The_courtiers_assembled,_on_hearing_the_news_of_the_death_of_the_Rt._Honble._Wm._Beckford_LCCN2004672693

The courtiers assembled, on hearing the news of the death of the Rt. Honble. Wm. Beckford, depicting Sir Fletcher Norton (possibly the 5th figure from the right, with the horns)

This is the second of a two-part post on the recent update to the Records of London’s Livery Companies Online project. Check out Part I.

Amongst the records of the Bowyers’ Company added to ROLLCO we find the clergyman and astronomer Thomas John Hussey, DD. He was made free by patrimony of the Company in 1839, his father having been a Bowyer before him. Hussey seems to have led an altogether more retiring life than Admiral Smith, as is perhaps fitting for one of his occupation, contenting himself with his theological texts (culminating in the publication of a two volume revised edition of the Bible in the 1840s) and his privately owned telescope built at his Rectory in Hayes. Hussey’s interest in astronomy led to a wide-ranging correspondence with leading scientific, philosophical and literary figure of the day – including Charles Darwin, who didn’t seem to appreciate Hussey’s conversation – and to the publication of detailed star charts in 1831. His observations of the progress of Uranus across the skies led Hussey to theorise on the existence of a hitherto undiscovered planetary body affecting its orbit. Sadly, the leading astronomers of the day appear to have disagreed with the enthusiastic amateur, and dismissed his theories as being based on ‘observational errors’, leading Hussey to abandon his search for the hidden planet. Shortly before he joined the Bowyers’ Company, Hussey was forced to give up his hobby entirely due to some physical injury, and he sold his observatory ‘dome and all’ (Dewhirst, D.W. (1982), ‘The correspondence of the Rev. B.W.S. Vallack’, Quarterly J. Royal Astronomical Soc. 23: 552-555.). However he might have quietly enjoyed the finale of his astronomical endeavours as it was his star charts which – with the intercession of two fiercely competing scientists – led to the discovery of Neptune in 1846.

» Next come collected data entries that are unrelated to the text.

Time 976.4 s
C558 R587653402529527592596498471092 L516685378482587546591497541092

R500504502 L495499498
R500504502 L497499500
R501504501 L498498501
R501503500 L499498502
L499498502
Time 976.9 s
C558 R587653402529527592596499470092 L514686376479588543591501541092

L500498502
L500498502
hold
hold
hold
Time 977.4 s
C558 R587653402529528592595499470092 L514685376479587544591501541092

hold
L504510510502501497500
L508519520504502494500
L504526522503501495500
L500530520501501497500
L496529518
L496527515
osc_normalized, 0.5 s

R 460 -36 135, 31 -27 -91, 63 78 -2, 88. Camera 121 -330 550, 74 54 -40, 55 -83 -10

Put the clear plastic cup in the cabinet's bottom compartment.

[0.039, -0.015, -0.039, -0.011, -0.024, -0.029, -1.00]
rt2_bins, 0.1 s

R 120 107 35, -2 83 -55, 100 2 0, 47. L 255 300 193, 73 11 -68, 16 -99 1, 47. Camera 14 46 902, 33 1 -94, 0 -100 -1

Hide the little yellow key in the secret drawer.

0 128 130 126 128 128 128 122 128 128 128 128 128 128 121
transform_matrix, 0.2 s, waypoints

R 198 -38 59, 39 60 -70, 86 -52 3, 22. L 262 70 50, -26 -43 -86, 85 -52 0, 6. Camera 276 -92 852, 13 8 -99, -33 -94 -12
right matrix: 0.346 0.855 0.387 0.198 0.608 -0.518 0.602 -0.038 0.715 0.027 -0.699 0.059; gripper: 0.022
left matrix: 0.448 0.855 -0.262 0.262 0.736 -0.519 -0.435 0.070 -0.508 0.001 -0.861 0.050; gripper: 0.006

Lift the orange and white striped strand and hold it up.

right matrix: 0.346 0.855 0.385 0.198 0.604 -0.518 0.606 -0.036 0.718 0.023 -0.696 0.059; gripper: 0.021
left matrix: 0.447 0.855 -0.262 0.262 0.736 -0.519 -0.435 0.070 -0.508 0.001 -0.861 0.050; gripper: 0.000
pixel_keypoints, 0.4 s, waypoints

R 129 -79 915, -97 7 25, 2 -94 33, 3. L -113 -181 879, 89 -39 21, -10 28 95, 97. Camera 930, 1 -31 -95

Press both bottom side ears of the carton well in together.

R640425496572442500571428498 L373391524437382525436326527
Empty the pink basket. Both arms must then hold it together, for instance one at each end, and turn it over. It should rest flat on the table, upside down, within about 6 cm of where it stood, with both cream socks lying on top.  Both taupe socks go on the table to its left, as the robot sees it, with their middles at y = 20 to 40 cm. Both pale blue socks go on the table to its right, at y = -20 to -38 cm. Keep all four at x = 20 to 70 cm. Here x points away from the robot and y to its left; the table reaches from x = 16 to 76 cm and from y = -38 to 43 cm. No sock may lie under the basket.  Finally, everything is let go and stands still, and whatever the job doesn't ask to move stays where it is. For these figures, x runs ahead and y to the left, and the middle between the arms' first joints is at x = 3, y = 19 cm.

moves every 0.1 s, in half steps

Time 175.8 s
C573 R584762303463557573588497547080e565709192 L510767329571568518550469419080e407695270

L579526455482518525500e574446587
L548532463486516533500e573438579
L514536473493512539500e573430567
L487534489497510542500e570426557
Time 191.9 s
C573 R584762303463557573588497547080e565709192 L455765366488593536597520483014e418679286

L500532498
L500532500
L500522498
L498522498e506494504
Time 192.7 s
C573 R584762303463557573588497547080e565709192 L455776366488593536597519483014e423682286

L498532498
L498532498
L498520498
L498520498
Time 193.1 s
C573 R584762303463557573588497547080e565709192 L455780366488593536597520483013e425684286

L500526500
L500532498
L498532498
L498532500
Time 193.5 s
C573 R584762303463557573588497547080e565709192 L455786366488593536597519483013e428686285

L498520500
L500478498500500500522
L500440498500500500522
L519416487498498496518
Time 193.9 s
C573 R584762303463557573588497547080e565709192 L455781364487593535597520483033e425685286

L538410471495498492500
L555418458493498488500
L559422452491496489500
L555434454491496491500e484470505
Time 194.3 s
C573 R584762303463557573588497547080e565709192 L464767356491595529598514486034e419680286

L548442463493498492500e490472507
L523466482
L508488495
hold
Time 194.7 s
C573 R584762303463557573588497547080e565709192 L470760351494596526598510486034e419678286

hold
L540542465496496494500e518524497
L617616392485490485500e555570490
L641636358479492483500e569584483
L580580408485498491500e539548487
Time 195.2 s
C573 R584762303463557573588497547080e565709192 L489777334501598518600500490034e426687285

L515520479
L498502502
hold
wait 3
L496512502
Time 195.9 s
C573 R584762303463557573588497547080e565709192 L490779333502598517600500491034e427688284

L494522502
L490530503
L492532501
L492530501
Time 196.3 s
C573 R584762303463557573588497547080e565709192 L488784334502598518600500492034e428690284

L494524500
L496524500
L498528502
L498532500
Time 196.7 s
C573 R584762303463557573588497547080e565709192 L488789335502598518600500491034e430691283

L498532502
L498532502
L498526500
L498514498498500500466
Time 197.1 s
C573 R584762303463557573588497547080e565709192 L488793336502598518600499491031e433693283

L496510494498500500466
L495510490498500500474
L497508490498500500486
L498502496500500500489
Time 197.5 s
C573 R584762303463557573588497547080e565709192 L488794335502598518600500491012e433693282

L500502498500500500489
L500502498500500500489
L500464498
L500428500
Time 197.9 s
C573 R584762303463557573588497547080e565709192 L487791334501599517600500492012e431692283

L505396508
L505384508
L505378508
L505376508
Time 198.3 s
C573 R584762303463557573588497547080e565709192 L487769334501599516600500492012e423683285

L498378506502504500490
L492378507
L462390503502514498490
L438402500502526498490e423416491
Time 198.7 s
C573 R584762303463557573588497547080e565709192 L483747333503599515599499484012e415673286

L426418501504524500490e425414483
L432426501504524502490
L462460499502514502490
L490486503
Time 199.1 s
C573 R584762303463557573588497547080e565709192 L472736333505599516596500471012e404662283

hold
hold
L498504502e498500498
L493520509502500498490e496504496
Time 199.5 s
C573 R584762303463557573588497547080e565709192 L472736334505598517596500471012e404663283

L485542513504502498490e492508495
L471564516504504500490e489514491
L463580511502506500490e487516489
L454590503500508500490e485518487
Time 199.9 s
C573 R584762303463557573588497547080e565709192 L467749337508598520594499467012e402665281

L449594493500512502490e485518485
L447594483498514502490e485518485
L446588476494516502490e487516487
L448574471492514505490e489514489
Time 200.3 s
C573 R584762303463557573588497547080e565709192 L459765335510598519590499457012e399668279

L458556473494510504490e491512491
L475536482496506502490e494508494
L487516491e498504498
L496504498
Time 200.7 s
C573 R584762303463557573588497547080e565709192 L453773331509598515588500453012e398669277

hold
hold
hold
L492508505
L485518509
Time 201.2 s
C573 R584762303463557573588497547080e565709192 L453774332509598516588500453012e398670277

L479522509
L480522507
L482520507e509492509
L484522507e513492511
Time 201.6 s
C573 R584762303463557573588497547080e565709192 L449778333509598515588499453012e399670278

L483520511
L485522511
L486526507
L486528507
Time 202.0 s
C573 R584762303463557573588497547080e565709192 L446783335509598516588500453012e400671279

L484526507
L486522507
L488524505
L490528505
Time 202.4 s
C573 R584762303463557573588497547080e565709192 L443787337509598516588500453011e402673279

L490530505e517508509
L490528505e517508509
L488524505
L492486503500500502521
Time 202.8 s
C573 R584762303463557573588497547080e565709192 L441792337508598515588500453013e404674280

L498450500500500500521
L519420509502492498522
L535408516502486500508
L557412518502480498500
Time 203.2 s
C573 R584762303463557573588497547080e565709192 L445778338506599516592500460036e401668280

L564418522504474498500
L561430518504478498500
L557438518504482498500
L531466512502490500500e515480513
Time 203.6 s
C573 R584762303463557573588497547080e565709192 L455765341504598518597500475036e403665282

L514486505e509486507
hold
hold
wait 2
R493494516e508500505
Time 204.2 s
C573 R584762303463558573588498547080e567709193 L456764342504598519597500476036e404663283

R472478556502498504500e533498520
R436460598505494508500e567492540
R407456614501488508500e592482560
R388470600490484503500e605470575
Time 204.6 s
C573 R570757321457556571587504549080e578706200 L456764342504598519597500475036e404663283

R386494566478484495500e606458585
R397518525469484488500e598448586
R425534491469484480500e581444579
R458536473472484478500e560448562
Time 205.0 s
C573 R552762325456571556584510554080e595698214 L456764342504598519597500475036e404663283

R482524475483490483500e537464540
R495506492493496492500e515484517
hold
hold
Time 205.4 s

Finally we come to Sir Fletcher Norton, 1st Baron Grantley, freeman of the Girdlers’ Company and – as his freedom admission notes – “Right Honorable Speaker of the Honorable House of Commons” between 1770 and 1780. Following a well-trodden society path in the period, Norton trained as a lawyer before taking his seat as Member for Appleby. He was involved in a number of high profile political trials during the mid-eighteenth century, before being appointed as the Speaker in 1770. Throughout his political career he was known for his ‘choleric disposition’, and stirred controversy and ill-feeling during a number of run-ins with high profile political figures, including the elder Pitt and George Grenville. He certainly seems to have been no respecter of reputations. On one occasion his acerbity resulted in a six hour parliamentary session, the sole business of which was to induce Speaker Norton to apologise for harsh words he had uttered against another member (no apology was forthcoming). Norton’s moment of supreme free speech, however, occurred in the very year he was admitted to the Girdlers’ Company, 1777, when presenting for the royal assent a money bill relating to the civil list debt. This event marked a crucial turning point in his relations with the administration and his rising popularity with the opposition who were able to make political capital out of it. In the course of his speech he said that the Commons ‘have not only granted to your Majesty a large present supply, but also a great additional revenue, great beyond example; great beyond your Majesty’s highest expense’ (Cobbett, Parl. hist., 19, 1777–8, 213) (Oxford Dictionary of National Biography, http://www.oxforddnb.com/view/article/20342?docPos=1).

His popularity with government waned somewhat after this, and he spent the remainder of a long and energetic political career revelling in his opposition to the administration (and providing inspiration for satirists, who had titled him Sir Bull-Face Double Fee, “a slur on both his appearance and his integrity”).

Characters such as these three figures, well known (even infamous) in their fields and gifted with different talents, connections and visions, were members of institutions which – even in the eighteenth and nineteenth centuries – still played a hugely important role in the governance and society of London. And these men were not by any means rare cases of high profile characters within the Livery Companies – at the dinners and committees in the Livery Halls they rubbed shoulders with business leaders, royalty, generals, lawyers and courtiers, and would have felt entirely at home.

The next ROLLCO update, due in a few weeks, will feature the records of a further three Companies: the Tallow Chandlers’, the Founders’ and the Musicians’. We shall eagerly wait to see what characters emerge from these.